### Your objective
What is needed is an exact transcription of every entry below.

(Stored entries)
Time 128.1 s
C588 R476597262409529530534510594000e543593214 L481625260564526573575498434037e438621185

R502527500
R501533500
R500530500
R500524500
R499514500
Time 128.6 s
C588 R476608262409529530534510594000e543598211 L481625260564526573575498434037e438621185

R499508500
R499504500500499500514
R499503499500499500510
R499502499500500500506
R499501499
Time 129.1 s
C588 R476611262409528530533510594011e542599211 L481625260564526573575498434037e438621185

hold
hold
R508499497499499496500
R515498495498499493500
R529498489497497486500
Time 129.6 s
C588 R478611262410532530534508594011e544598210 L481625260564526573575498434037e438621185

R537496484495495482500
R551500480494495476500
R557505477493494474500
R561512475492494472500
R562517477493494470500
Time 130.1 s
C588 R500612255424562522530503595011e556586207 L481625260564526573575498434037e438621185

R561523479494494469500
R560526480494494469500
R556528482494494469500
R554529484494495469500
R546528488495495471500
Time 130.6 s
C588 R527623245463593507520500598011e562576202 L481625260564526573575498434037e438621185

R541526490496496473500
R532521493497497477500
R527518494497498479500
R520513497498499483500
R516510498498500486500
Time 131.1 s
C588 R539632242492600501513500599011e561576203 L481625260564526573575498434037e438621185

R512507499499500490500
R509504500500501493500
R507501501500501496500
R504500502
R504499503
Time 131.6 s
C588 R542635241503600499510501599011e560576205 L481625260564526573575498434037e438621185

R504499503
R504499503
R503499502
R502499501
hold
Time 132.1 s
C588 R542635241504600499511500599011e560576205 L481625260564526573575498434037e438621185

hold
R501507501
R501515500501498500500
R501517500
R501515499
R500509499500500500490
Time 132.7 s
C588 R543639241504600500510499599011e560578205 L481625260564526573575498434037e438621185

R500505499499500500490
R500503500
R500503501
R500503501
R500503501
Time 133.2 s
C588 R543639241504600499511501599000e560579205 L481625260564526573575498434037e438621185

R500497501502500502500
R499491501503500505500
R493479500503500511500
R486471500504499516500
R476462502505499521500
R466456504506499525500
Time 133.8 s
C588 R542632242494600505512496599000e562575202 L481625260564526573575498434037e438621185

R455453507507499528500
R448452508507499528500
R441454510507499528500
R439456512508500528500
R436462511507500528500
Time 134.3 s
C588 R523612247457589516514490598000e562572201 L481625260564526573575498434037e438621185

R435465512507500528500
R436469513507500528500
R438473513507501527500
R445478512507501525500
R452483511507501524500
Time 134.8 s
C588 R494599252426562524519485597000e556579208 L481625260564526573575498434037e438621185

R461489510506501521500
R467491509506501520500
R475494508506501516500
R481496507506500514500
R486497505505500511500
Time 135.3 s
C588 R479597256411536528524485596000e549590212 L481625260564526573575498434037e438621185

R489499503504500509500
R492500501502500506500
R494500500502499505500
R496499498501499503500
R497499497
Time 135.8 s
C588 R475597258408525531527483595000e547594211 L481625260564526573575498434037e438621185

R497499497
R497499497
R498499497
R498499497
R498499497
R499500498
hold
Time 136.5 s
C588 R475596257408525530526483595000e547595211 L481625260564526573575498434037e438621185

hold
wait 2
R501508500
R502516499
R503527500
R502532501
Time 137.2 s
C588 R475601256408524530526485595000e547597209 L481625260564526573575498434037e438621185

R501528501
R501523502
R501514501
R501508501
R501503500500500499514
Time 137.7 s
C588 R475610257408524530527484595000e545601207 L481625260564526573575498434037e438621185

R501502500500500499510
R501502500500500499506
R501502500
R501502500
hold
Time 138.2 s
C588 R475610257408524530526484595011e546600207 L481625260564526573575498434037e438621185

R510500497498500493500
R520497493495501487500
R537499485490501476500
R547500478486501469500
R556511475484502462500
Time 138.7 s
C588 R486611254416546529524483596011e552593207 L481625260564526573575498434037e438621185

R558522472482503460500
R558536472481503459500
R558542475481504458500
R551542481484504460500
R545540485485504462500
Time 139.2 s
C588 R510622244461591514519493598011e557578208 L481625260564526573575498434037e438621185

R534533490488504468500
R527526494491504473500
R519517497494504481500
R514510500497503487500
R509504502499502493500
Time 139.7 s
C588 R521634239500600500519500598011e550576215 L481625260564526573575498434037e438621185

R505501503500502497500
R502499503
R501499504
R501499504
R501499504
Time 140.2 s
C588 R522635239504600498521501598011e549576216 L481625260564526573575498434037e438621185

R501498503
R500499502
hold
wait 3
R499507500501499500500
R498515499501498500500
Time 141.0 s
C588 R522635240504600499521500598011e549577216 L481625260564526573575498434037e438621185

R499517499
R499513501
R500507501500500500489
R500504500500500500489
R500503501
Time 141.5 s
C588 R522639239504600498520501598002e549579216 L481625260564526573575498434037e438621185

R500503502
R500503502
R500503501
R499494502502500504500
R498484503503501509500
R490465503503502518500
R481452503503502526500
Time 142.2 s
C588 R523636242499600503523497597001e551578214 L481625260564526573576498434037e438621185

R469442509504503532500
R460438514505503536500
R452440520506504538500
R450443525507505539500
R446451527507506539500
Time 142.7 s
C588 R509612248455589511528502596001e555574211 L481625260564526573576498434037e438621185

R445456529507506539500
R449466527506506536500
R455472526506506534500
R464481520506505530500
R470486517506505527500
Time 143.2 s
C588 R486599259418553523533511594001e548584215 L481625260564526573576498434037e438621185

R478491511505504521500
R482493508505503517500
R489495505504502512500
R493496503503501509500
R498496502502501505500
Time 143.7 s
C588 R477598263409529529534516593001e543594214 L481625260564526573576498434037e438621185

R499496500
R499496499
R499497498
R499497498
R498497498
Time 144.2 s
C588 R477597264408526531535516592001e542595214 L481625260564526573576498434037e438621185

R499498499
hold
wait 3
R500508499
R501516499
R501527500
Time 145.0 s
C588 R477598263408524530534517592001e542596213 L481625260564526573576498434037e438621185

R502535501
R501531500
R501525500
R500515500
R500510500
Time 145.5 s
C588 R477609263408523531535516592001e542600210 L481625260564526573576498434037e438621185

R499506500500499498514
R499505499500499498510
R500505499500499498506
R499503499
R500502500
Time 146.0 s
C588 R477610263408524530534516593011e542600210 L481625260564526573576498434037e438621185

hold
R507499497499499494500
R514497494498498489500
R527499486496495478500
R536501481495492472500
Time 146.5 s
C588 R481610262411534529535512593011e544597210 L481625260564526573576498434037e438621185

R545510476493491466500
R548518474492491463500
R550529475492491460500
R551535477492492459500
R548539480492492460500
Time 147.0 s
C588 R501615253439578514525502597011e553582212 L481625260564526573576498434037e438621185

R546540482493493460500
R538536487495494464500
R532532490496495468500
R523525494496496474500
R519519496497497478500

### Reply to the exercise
Time 128.1 s
C588 R476597262409529530534510594000e543593214 L481625260564526573575498434037e438621185

R502527500
R501533500
R500530500
R500524500
R499514500
Time 128.6 s
C588 R476608262409529530534510594000e543598211 L481625260564526573575498434037e438621185

R499508500
R499504500500499500514
R499503499500499500510
R499502499500500500506
R499501499
Time 129.1 s
C588 R476611262409528530533510594011e542599211 L481625260564526573575498434037e438621185

hold
hold
R508499497499499496500
R515498495498499493500
R529498489497497486500
Time 129.6 s
C588 R478611262410532530534508594011e544598210 L481625260564526573575498434037e438621185

R537496484495495482500
R551500480494495476500
R557505477493494474500
R561512475492494472500
R562517477493494470500
Time 130.1 s
C588 R500612255424562522530503595011e556586207 L481625260564526573575498434037e438621185

R561523479494494469500
R560526480494494469500
R556528482494494469500
R554529484494495469500
R546528488495495471500
Time 130.6 s
C588 R527623245463593507520500598011e562576202 L481625260564526573575498434037e438621185

R541526490496496473500
R532521493497497477500
R527518494497498479500
R520513497498499483500
R516510498498500486500
Time 131.1 s
C588 R539632242492600501513500599011e561576203 L481625260564526573575498434037e438621185

R512507499499500490500
R509504500500501493500
R507501501500501496500
R504500502
R504499503
Time 131.6 s
C588 R542635241503600499510501599011e560576205 L481625260564526573575498434037e438621185

R504499503
R504499503
R503499502
R502499501
hold
Time 132.1 s
C588 R542635241504600499511500599011e560576205 L481625260564526573575498434037e438621185

hold
R501507501
R501515500501498500500
R501517500
R501515499
R500509499500500500490
Time 132.7 s
C588 R543639241504600500510499599011e560578205 L481625260564526573575498434037e438621185

R500505499499500500490
R500503500
R500503501
R500503501
R500503501
Time 133.2 s
C588 R543639241504600499511501599000e560579205 L481625260564526573575498434037e438621185

R500497501502500502500
R499491501503500505500
R493479500503500511500
R486471500504499516500
R476462502505499521500
R466456504506499525500
Time 133.8 s
C588 R542632242494600505512496599000e562575202 L481625260564526573575498434037e438621185

R455453507507499528500
R448452508507499528500
R441454510507499528500
R439456512508500528500
R436462511507500528500
Time 134.3 s
C588 R523612247457589516514490598000e562572201 L481625260564526573575498434037e438621185

R435465512507500528500
R436469513507500528500
R438473513507501527500
R445478512507501525500
R452483511507501524500
Time 134.8 s
C588 R494599252426562524519485597000e556579208 L481625260564526573575498434037e438621185

R461489510506501521500
R467491509506501520500
R475494508506501516500
R481496507506500514500
R486497505505500511500
Time 135.3 s
C588 R479597256411536528524485596000e549590212 L481625260564526573575498434037e438621185

R489499503504500509500
R492500501502500506500
R494500500502499505500
R496499498501499503500
R497499497
Time 135.8 s
C588 R475597258408525531527483595000e547594211 L481625260564526573575498434037e438621185

R497499497
R497499497
R498499497
R498499497
R498499497
R499500498
hold
Time 136.5 s
C588 R475596257408525530526483595000e547595211 L481625260564526573575498434037e438621185

hold
wait 2
R501508500
R502516499
R503527500
R502532501
Time 137.2 s
C588 R475601256408524530526485595000e547597209 L481625260564526573575498434037e438621185

R501528501
R501523502
R501514501
R501508501
R501503500500500499514
Time 137.7 s
C588 R475610257408524530527484595000e545601207 L481625260564526573575498434037e438621185

R501502500500500499510
R501502500500500499506
R501502500
R501502500
hold
Time 138.2 s
C588 R475610257408524530526484595011e546600207 L481625260564526573575498434037e438621185

R510500497498500493500
R520497493495501487500
R537499485490501476500
R547500478486501469500
R556511475484502462500
Time 138.7 s
C588 R486611254416546529524483596011e552593207 L481625260564526573575498434037e438621185

R558522472482503460500
R558536472481503459500
R558542475481504458500
R551542481484504460500
R545540485485504462500
Time 139.2 s
C588 R510622244461591514519493598011e557578208 L481625260564526573575498434037e438621185

R534533490488504468500
R527526494491504473500
R519517497494504481500
R514510500497503487500
R509504502499502493500
Time 139.7 s
C588 R521634239500600500519500598011e550576215 L481625260564526573575498434037e438621185

R505501503500502497500
R502499503
R501499504
R501499504
R501499504
Time 140.2 s
C588 R522635239504600498521501598011e549576216 L481625260564526573575498434037e438621185

R501498503
R500499502
hold
wait 3
R499507500501499500500
R498515499501498500500
Time 141.0 s
C588 R522635240504600499521500598011e549577216 L481625260564526573575498434037e438621185

R499517499
R499513501
R500507501500500500489
R500504500500500500489
R500503501
Time 141.5 s
C588 R522639239504600498520501598002e549579216 L481625260564526573575498434037e438621185

R500503502
R500503502
R500503501
R499494502502500504500
R498484503503501509500
R490465503503502518500
R481452503503502526500
Time 142.2 s
C588 R523636242499600503523497597001e551578214 L481625260564526573576498434037e438621185

R469442509504503532500
R460438514505503536500
R452440520506504538500
R450443525507505539500
R446451527507506539500
Time 142.7 s
C588 R509612248455589511528502596001e555574211 L481625260564526573576498434037e438621185

R445456529507506539500
R449466527506506536500
R455472526506506534500
R464481520506505530500
R470486517506505527500
Time 143.2 s
C588 R486599259418553523533511594001e548584215 L481625260564526573576498434037e438621185

R478491511505504521500
R482493508505503517500
R489495505504502512500
R493496503503501509500
R498496502502501505500
Time 143.7 s
C588 R477598263409529529534516593001e543594214 L481625260564526573576498434037e438621185

R499496500
R499496499
R499497498
R499497498
R498497498
Time 144.2 s
C588 R477597264408526531535516592001e542595214 L481625260564526573576498434037e438621185

R499498499
hold
wait 3
R500508499
R501516499
R501527500
Time 145.0 s
C588 R477598263408524530534517592001e542596213 L481625260564526573576498434037e438621185

R502535501
R501531500
R501525500
R500515500
R500510500
Time 145.5 s
C588 R477609263408523531535516592001e542600210 L481625260564526573576498434037e438621185

R499506500500499498514
R499505499500499498510
R500505499500499498506
R499503499
R500502500
Time 146.0 s
C588 R477610263408524530534516593011e542600210 L481625260564526573576498434037e438621185

hold
R507499497499499494500
R514497494498498489500
R527499486496495478500
R536501481495492472500
Time 146.5 s
C588 R481610262411534529535512593011e544597210 L481625260564526573576498434037e438621185

R545510476493491466500
R548518474492491463500
R550529475492491460500
R551535477492492459500
R548539480492492460500
Time 147.0 s
C588 R501615253439578514525502597011e553582212 L481625260564526573576498434037e438621185

R546540482493493460500
R538536487495494464500
R532532490496495468500
R523525494496496474500
R519519496497497478500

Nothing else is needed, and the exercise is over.